For the opened records I can similarly derive them from the updated records dataframe. This time, I take the values from the right dataframe, so the new column values overwrite the left dataframe columns.
opened_records_df = updated_records_df.with_columns(
pl.col('size_right').alias('size'),
pl.col('color_right').alias('color'),
pl.lit(modification_timestamp).alias('valid_from'),
pl.lit(False).alias('is_deleted')
)
opened_records_df = opened_records_df.drop(
'product_id',
'color_right',
'size_right'
)
print(opened_records_df)
Putting it all together:
insert_records_df = pl.concat(
[
new_records_df,
opened_records_df
],
how='vertical'
)
# Find the max product_id in the target
product_id_offset = target_df.select(
pl.col('product_id')
).max().item() + 1
insert_records_df = insert_records_df.with_row_index(
name='product_id',
offset=product_id_offset
)
upsert_records_df = pl.concat(
[
insert_records_df,
deleted_records_df,
closed_records_df
],
how='vertical_relaxed'
)
print(upsert_records_df)
Conclusion
The above dataframe represents all updates and inserts required to upsert into the Delta table.
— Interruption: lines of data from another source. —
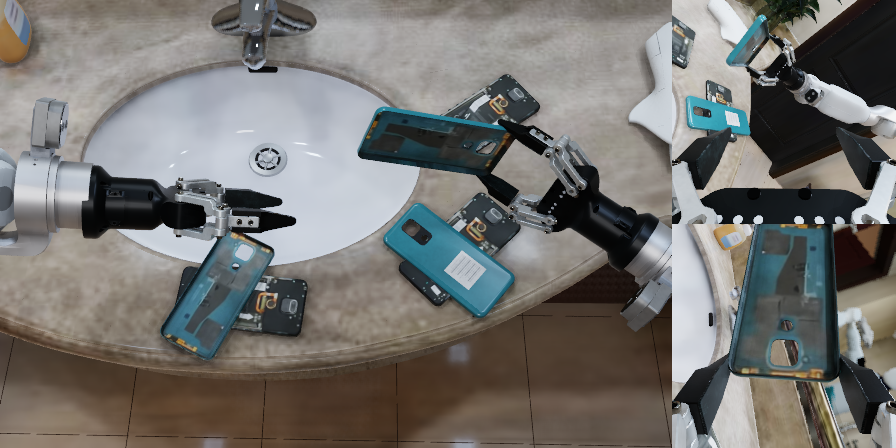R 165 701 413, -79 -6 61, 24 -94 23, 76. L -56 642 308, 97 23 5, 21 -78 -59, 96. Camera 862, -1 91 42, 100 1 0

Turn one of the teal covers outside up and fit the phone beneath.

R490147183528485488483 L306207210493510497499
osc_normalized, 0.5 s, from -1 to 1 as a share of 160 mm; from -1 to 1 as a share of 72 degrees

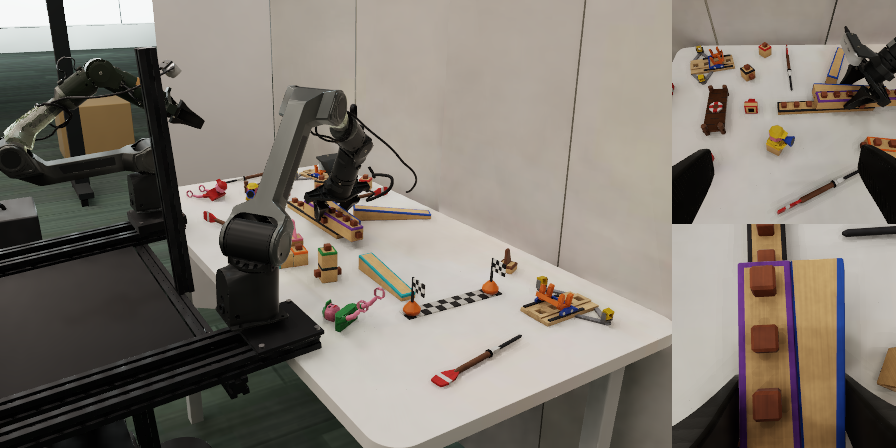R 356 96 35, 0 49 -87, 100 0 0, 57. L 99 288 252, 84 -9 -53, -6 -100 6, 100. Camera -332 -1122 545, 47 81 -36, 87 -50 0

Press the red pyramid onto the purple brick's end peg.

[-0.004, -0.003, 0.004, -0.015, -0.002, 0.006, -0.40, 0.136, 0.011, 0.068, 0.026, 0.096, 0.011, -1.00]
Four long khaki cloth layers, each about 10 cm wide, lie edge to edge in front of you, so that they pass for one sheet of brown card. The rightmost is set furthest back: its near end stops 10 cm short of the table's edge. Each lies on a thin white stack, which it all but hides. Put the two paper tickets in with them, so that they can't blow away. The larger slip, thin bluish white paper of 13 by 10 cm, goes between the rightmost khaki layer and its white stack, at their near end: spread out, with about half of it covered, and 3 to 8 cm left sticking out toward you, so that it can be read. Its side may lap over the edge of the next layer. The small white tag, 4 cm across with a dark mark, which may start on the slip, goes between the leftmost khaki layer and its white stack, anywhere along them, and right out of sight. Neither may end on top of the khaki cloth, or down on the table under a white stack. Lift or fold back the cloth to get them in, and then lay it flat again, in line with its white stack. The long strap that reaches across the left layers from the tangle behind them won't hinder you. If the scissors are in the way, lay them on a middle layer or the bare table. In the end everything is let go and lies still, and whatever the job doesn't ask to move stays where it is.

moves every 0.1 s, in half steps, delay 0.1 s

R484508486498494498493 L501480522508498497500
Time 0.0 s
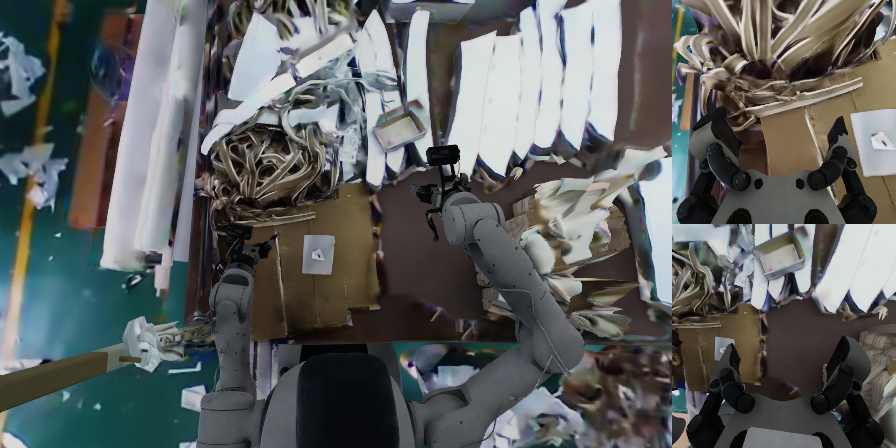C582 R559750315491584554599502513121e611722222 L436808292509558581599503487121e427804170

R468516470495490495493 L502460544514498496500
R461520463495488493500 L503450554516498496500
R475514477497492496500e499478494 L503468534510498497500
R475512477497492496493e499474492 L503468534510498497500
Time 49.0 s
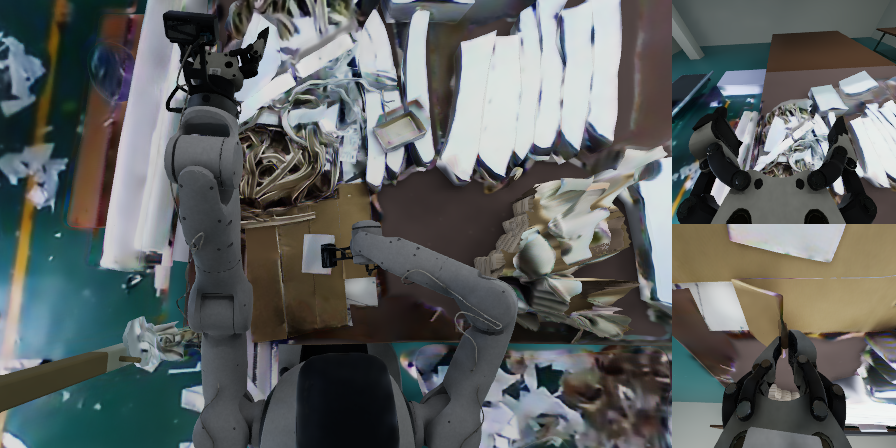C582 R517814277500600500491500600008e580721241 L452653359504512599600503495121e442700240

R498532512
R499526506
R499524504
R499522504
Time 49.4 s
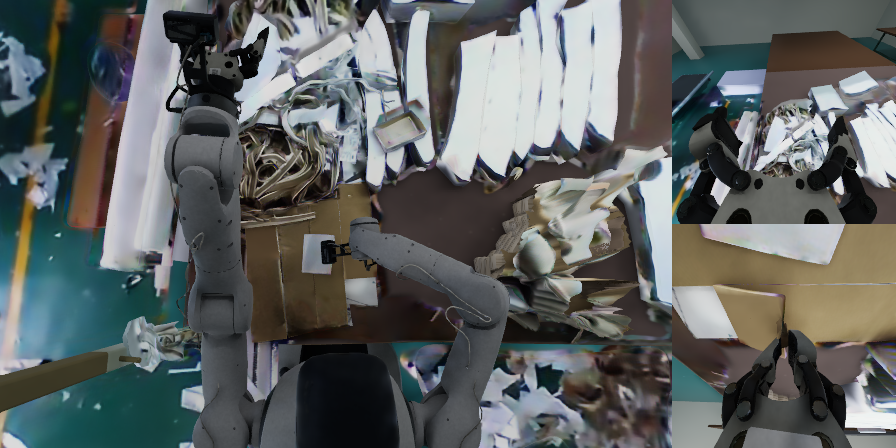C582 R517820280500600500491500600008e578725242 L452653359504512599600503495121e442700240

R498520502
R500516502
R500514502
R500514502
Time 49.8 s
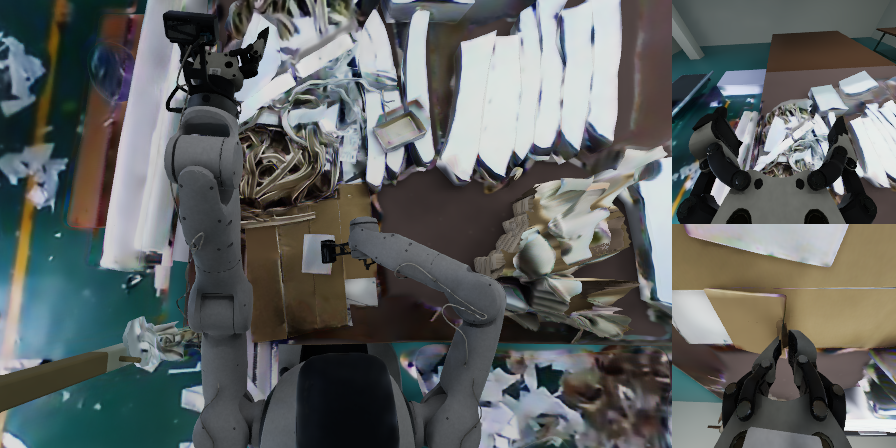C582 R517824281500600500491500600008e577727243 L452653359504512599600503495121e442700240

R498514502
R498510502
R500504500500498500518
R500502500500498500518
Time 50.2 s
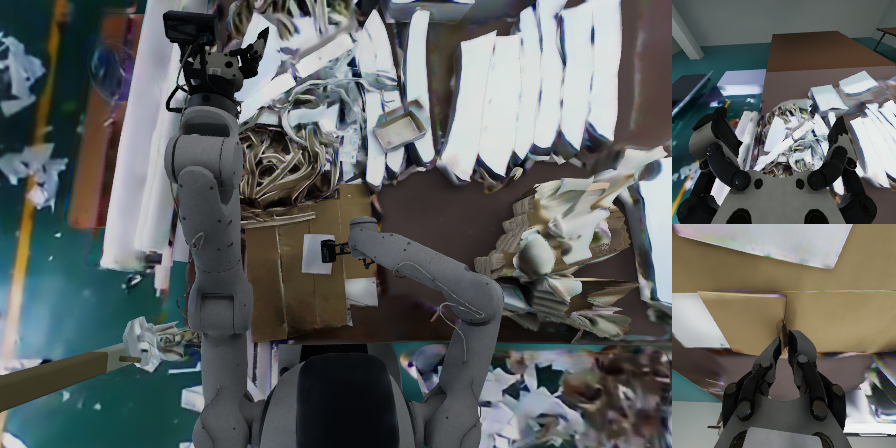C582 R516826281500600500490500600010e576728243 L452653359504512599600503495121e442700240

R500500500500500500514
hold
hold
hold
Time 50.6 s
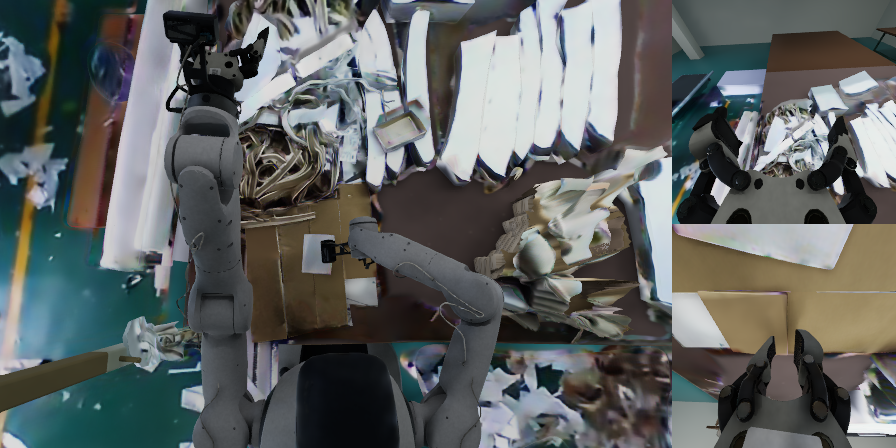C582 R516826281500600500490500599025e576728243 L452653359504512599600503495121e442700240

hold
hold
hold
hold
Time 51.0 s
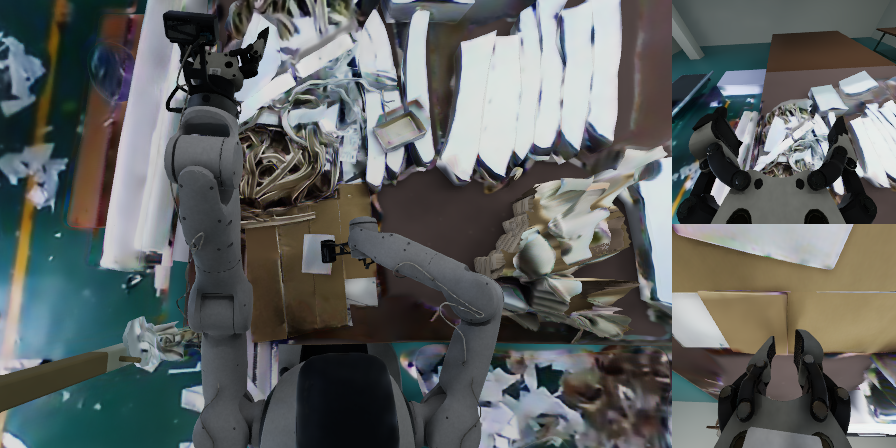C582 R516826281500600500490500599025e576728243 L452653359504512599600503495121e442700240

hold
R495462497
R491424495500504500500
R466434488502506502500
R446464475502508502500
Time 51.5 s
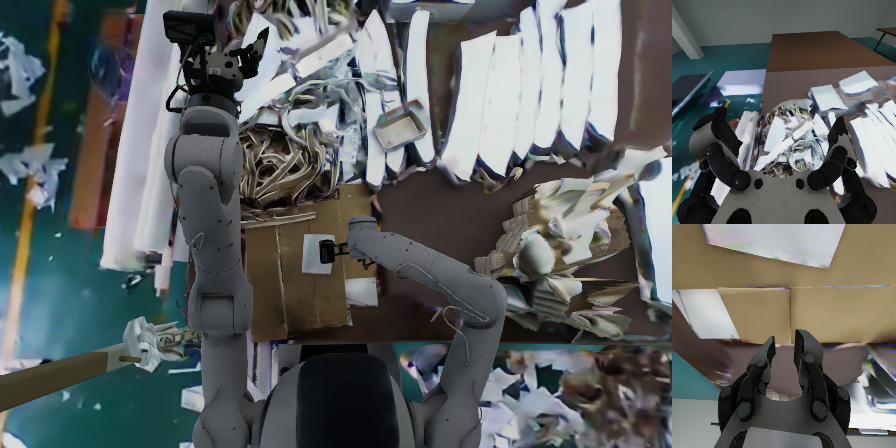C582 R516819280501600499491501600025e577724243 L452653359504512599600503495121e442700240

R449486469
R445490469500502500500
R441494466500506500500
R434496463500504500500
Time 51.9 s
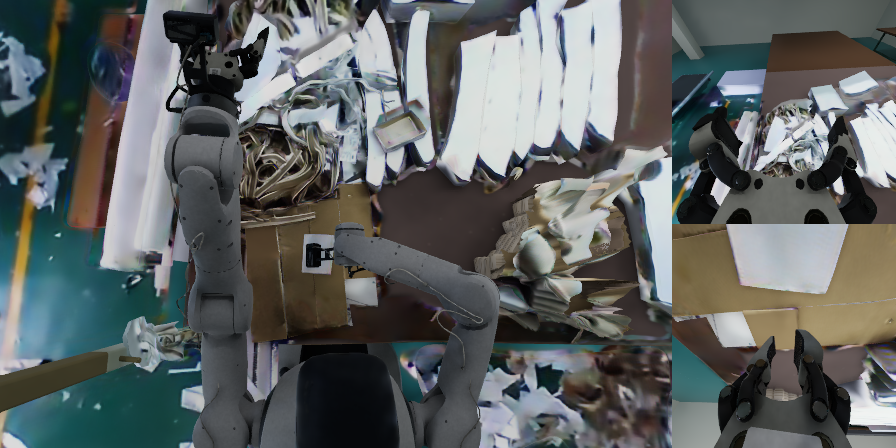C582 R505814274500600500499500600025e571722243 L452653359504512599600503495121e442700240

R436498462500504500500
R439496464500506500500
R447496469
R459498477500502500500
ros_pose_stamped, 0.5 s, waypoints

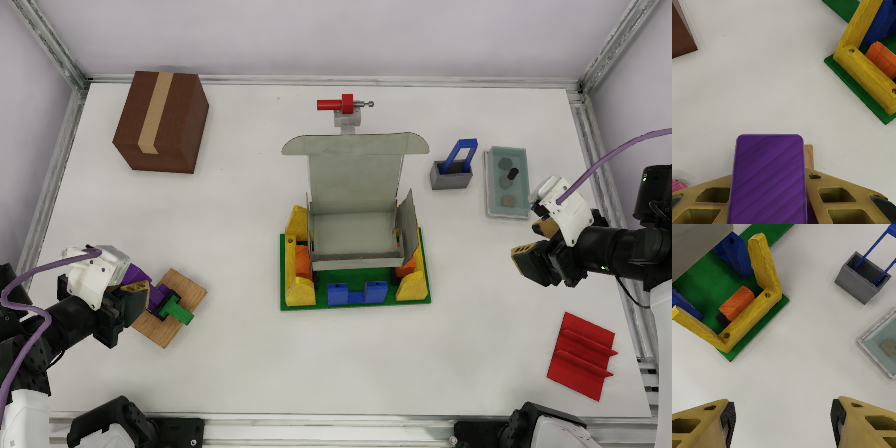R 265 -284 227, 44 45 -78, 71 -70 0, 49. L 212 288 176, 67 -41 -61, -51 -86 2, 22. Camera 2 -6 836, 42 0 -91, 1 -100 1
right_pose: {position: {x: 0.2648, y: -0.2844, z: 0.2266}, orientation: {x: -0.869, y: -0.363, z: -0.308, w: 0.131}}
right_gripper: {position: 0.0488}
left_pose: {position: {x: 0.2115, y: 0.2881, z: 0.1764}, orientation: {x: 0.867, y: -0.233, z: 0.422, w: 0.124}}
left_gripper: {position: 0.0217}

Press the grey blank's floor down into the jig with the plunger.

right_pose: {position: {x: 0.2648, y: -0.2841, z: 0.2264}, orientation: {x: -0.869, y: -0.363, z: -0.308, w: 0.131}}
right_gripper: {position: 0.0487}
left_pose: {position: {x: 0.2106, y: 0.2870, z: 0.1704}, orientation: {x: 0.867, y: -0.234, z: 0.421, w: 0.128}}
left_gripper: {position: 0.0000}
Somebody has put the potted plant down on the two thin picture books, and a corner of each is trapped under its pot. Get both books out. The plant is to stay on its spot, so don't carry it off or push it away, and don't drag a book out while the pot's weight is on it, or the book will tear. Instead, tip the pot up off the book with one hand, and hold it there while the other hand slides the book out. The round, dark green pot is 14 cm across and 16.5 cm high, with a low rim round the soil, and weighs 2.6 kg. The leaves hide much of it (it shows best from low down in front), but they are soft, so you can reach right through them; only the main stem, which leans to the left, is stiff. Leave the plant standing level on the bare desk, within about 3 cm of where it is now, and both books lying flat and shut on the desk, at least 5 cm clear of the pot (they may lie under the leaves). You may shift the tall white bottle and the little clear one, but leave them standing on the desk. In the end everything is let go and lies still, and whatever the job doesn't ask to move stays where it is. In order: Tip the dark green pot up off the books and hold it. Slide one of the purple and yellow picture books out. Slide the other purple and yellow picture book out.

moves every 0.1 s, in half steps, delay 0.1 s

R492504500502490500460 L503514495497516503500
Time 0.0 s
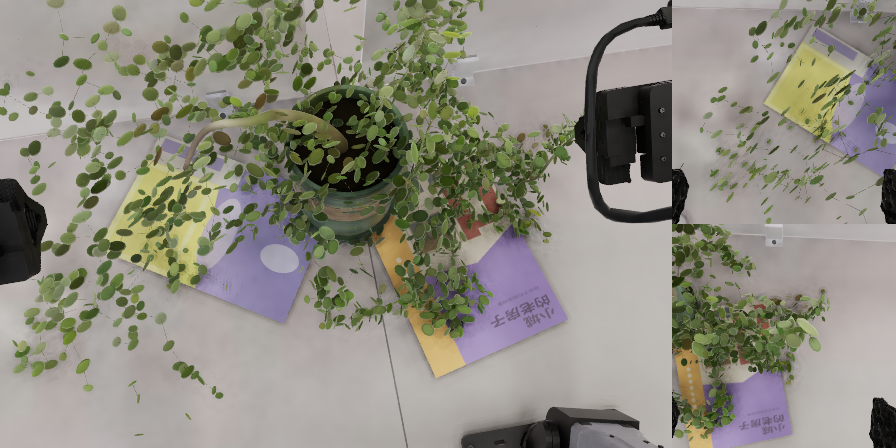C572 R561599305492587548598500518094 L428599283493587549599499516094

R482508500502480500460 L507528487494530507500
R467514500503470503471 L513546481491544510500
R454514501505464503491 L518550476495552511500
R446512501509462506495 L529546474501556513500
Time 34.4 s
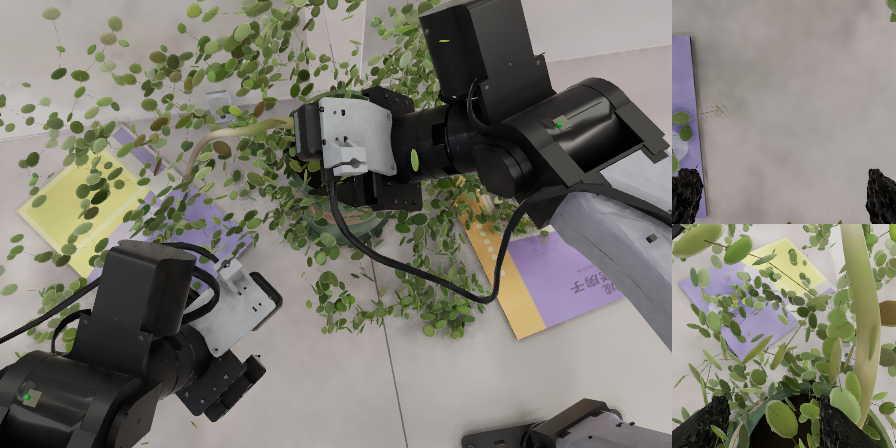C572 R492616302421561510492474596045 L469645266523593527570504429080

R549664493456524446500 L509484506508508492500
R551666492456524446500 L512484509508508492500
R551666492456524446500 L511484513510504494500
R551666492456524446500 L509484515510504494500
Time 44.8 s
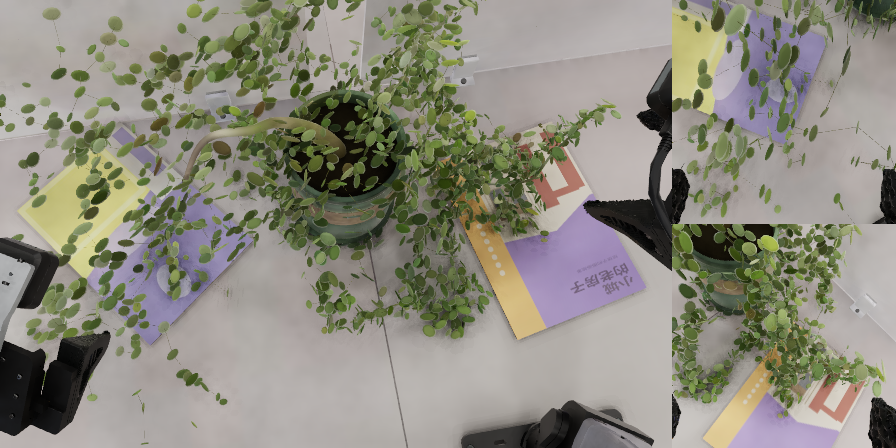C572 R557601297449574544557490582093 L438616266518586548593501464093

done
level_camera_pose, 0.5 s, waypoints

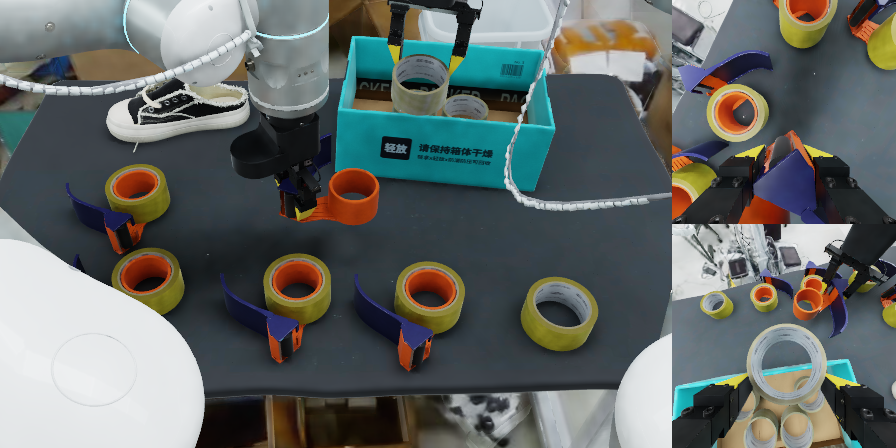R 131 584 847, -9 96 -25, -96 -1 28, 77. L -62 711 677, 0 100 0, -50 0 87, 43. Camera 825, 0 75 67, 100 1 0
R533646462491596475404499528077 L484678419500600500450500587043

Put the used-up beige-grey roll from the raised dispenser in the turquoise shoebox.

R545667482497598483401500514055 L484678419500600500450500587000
The only last step we need is to perform the merge-operation.
upsert_records_df.write_delta(
target='./deltalake/product',
mode='merge',
delta_merge_options={
'predicate': 'source.product_id = target.product_id',
'source_alias': 'source',
'target_alias': 'target'
}
) \
.when_matched_update_all() \
.when_not_matched_insert_all() \
.execute()
updated_delta_table = pl.read_delta(
source='./deltalake/product'
).sort(
pl.col('product_id')
)
print(updated_delta_table)
In addition, Polars also provide a Lazy API which comes which amongst other benefits does automatic query plan optimisation and predicate pushdown.